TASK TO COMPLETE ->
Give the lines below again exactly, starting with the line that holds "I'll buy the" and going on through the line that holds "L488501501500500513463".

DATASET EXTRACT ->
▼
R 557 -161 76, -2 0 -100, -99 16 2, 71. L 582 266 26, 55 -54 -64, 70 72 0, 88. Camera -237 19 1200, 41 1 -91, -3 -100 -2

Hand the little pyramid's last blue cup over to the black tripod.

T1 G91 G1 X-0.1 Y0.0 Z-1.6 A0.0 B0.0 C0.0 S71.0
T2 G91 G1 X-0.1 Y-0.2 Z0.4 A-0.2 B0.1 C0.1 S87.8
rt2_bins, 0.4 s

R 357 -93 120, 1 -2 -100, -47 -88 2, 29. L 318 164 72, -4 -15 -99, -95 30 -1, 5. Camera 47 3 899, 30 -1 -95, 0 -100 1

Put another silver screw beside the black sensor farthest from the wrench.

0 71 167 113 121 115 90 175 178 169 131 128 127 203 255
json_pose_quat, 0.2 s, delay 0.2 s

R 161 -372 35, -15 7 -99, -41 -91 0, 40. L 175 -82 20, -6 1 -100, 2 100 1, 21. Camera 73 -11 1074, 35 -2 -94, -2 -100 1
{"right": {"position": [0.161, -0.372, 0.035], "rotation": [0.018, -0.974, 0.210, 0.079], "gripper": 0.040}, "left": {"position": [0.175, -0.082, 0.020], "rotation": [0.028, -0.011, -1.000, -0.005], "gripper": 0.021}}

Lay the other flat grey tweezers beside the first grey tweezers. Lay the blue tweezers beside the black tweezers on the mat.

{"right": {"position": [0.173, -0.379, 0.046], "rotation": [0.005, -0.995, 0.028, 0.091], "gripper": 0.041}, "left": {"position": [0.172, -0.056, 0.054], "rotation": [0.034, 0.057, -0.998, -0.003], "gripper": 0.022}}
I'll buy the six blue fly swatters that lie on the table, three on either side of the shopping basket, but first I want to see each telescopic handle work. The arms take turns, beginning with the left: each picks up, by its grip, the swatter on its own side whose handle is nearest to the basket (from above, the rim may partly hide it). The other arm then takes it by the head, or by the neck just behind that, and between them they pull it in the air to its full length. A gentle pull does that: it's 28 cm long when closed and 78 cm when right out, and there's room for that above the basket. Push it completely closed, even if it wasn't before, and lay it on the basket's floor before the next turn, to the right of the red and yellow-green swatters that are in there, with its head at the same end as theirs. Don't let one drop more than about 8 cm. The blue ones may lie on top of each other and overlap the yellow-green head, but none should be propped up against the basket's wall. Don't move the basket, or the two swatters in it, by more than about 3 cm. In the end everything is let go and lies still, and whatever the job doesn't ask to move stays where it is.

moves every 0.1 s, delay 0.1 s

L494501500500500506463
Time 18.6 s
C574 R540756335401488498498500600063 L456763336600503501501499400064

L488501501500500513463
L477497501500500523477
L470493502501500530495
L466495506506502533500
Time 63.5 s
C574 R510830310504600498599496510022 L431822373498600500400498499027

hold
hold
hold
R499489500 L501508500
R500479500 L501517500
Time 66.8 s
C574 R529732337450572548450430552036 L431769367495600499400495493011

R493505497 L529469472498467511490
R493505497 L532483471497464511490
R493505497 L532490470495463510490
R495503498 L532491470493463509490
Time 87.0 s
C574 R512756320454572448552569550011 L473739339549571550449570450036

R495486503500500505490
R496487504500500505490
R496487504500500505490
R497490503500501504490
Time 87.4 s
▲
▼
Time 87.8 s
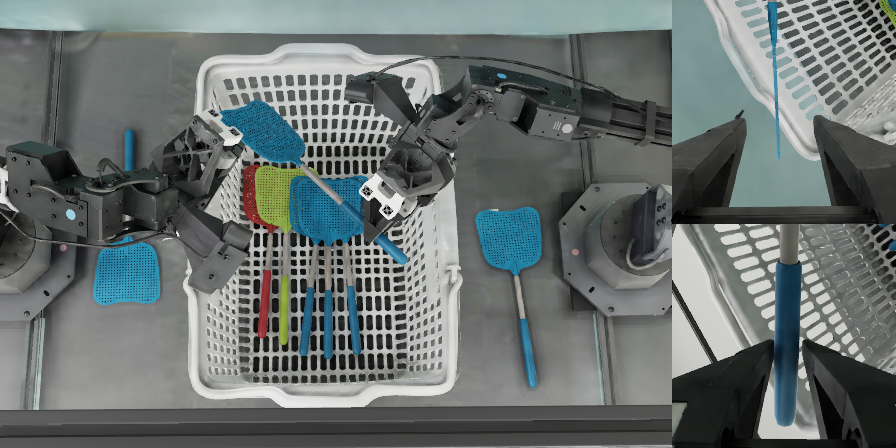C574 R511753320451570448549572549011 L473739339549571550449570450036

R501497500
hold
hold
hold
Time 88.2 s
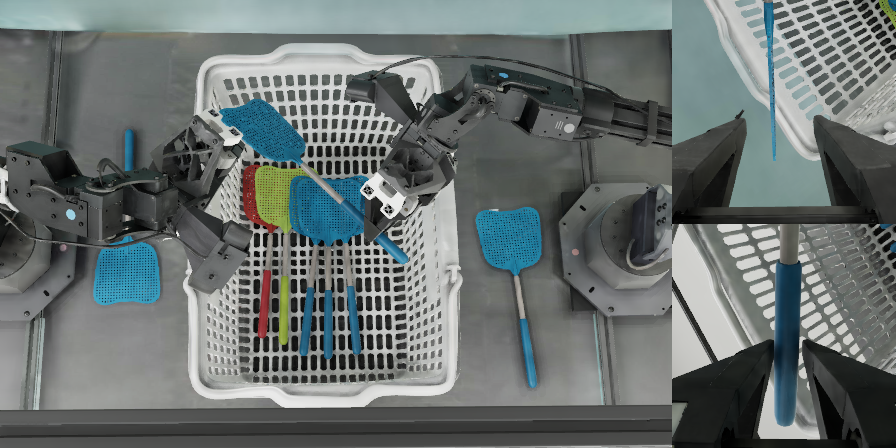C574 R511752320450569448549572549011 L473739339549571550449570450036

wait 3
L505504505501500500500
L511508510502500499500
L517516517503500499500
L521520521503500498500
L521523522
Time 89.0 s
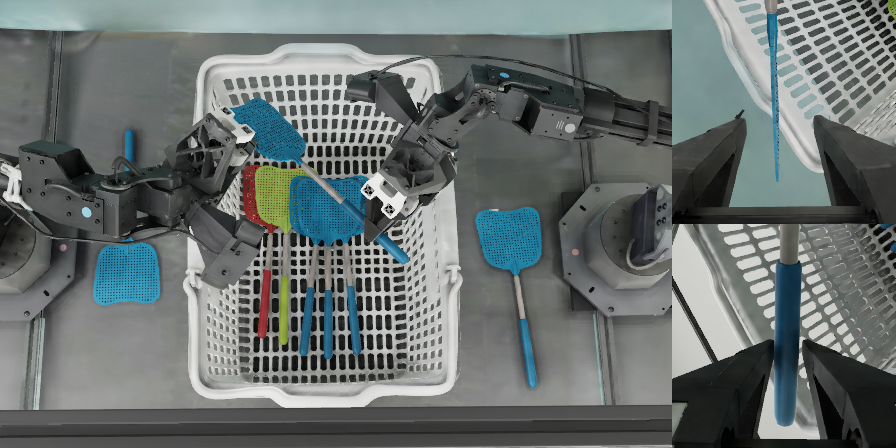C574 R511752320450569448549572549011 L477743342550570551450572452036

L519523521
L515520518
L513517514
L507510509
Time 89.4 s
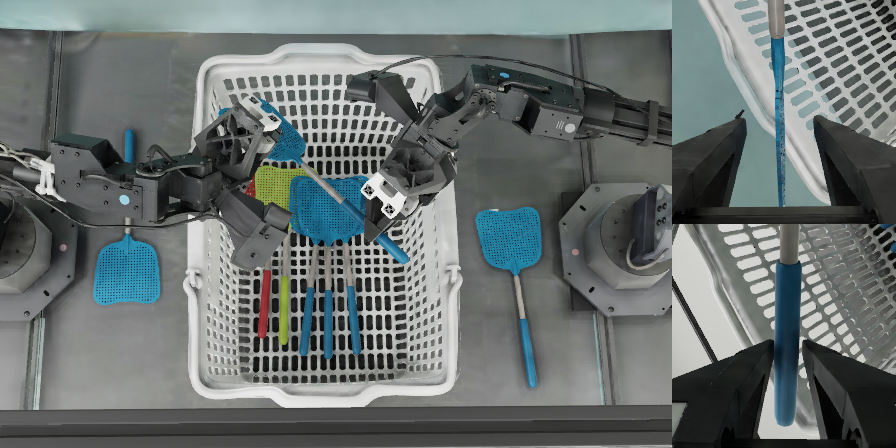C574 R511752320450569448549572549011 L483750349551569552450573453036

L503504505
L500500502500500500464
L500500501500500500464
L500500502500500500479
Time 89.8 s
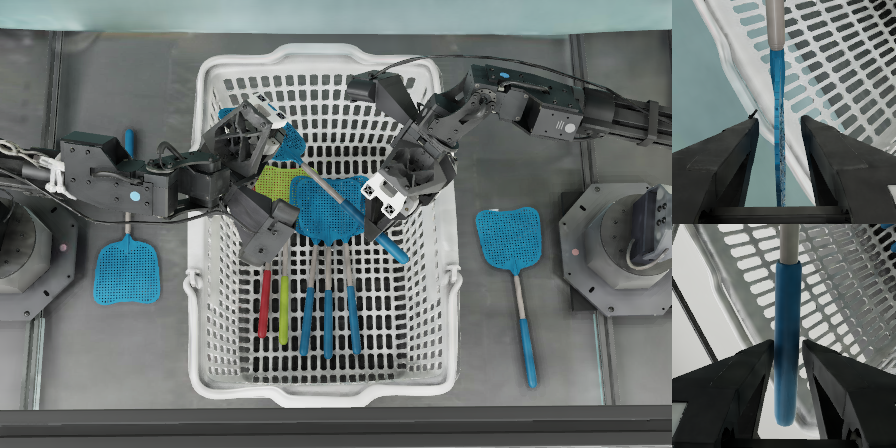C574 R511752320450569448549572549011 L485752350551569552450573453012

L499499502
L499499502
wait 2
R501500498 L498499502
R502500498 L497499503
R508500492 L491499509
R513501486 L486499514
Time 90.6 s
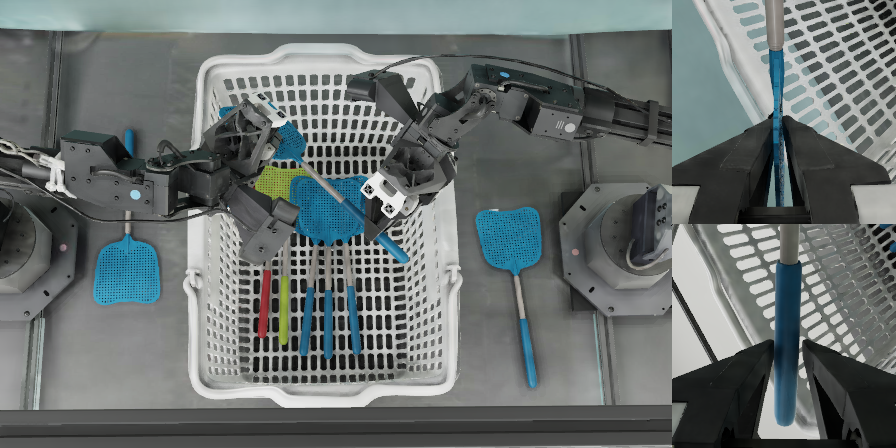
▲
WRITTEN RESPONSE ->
I'll buy the six blue fly swatters that lie on the table, three on either side of the shopping basket, but first I want to see each telescopic handle work. The arms take turns, beginning with the left: each picks up, by its grip, the swatter on its own side whose handle is nearest to the basket (from above, the rim may partly hide it). The other arm then takes it by the head, or by the neck just behind that, and between them they pull it in the air to its full length. A gentle pull does that: it's 28 cm long when closed and 78 cm when right out, and there's room for that above the basket. Push it completely closed, even if it wasn't before, and lay it on the basket's floor before the next turn, to the right of the red and yellow-green swatters that are in there, with its head at the same end as theirs. Don't let one drop more than about 8 cm. The blue ones may lie on top of each other and overlap the yellow-green head, but none should be propped up against the basket's wall. Don't move the basket, or the two swatters in it, by more than about 3 cm. In the end everything is let go and lies still, and whatever the job doesn't ask to move stays where it is.

moves every 0.1 s, delay 0.1 s

L494501500500500506463
Time 18.6 s
C574 R540756335401488498498500600063 L456763336600503501501499400064

L488501501500500513463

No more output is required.